Although the satisfactory start of the quarterly ball of the large European groups catalysed a technical rebound of the EUR/USD in the first part of the week, the reference polarity (negative), finds its rights under the influence still prevailing of the difference of tone, attitude and monetary strategy of the large central banks on both sides of the Atlantic. During a debate yesterday at the IMF/World Bank Spring Meetings, Fed Chairman Powell definitively killed the suspense surrounding the outcome of the next FOMC meeting. The powerful financial institution, barring any extraordinary surprises, will raise its Fed Funds rate by 50 basis points at once, to mark the occasion.

"Let's remember that any increase of 10 dollars in the price of a barrel generates a negative impact of around 0.2% of growth according to the main models", notes Jean-Marie MERCADAL, Director of investment strategies at OFI Holding. "From this point of view, it is the Euro zone that seems the most vulnerable, especially in the current environment because of its greater dependence on Russia. Growth in 2022 is now expected to be 3% compared to 4.1% at the beginning of the year. The US seems more resilient with 3.3% expected compared to 4% initially. It seems that these revision movements are just beginning."

In this context, Mrs Lagarde is faced with an increasingly complex equation, and has to "contain" the more hawkish voices within her own institution.

On the statistics side, yesterday was the return (finally!) of important statistics on the agenda today, with in particular the Philly Fed manufacturing index, which fell significantly to 17.6 this month, missing expectations. "Businesses continued to report overall hiring gains and broad-based price increases. Indicators of future general activity and new orders fell considerably, but respondents continue to expect overall growth over the next six months," read the accompanying commentary. In addition, weekly jobless claims for week 15 came in at 184,000 new units, with little change from week 14 (186,000), according to the latest figures from the US Department of Labour.

This morning, the publication of better than expected activity indicators in the Euro zone is not enough to stop the Euro's decline against the Dollar. In the first estimates for the month, the Services PMI came in at 57.7 and the Manufacturing PMI at 55.3. Commenting on the flash PMI data, Chris Williamson, Chief Business Economist at S&P Global said: "April saw a two-speed Eurozone economy. The manufacturing sector came close to stagnating due to supply constraints, rising prices and signs that consumption was affected by war-related risk aversion. However, April also saw manufacturers suffer as demand shifted from goods to services amid looser pandemic restrictions, including a record rise in spending on leisure activities, such as travel.

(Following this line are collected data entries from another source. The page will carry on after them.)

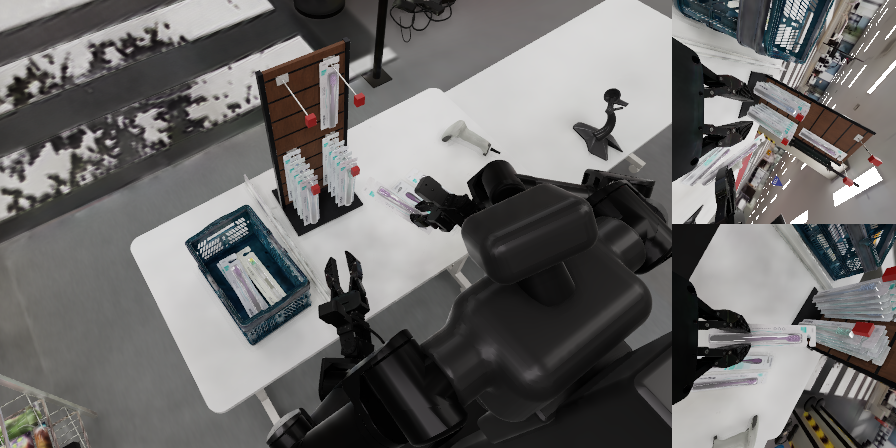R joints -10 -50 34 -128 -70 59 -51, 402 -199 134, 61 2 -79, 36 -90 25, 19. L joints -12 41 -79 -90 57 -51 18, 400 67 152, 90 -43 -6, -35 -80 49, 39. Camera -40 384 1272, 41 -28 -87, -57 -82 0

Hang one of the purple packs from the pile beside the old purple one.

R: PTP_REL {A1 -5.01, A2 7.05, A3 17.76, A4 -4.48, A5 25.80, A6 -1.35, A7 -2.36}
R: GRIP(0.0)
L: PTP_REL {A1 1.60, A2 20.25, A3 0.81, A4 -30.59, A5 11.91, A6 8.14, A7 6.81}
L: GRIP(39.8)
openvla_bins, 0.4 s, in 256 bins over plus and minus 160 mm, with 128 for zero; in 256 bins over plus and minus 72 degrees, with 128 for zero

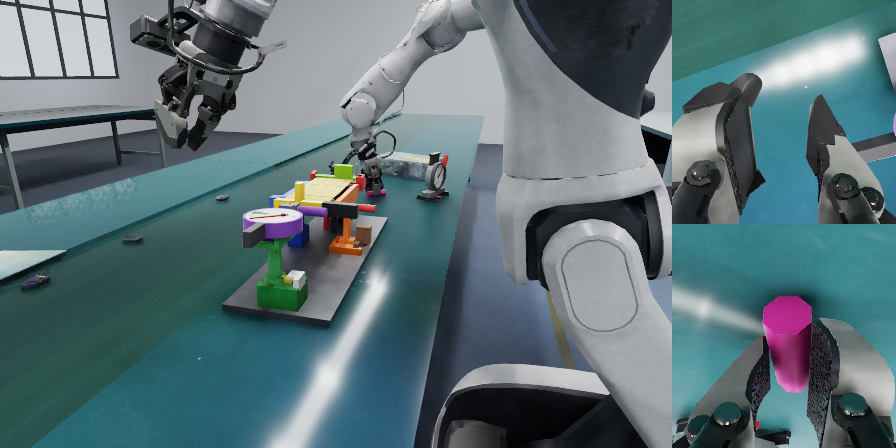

Right now, the pair is trading at $1.0820.

KEY CHART ELEMENTS
Since breaking out of a broad consolidation wedge on April 4, the selling camp is confident, with 7 red bodies in the last 8 candles drawn. A break of a fragile intermediate floor at $1.0850, which we described yesterday as a safety net, would release additional selling energy in a bout of volatility. This breakout is underway and requires validation. Negative opinion proposed.

MEDIUM-TERM FORECAST
Given the key chart factors we have mentioned, our medium-term view is negative on the EUR/USD.

Our entry point is $1.0803. Our bearish scenario price target is $1.0455. In order to preserve the capital invested, we advise you to place a protective stop at $1.0905.

The expected return on this forex strategy is 348 pips and the risk of loss is 102 pips.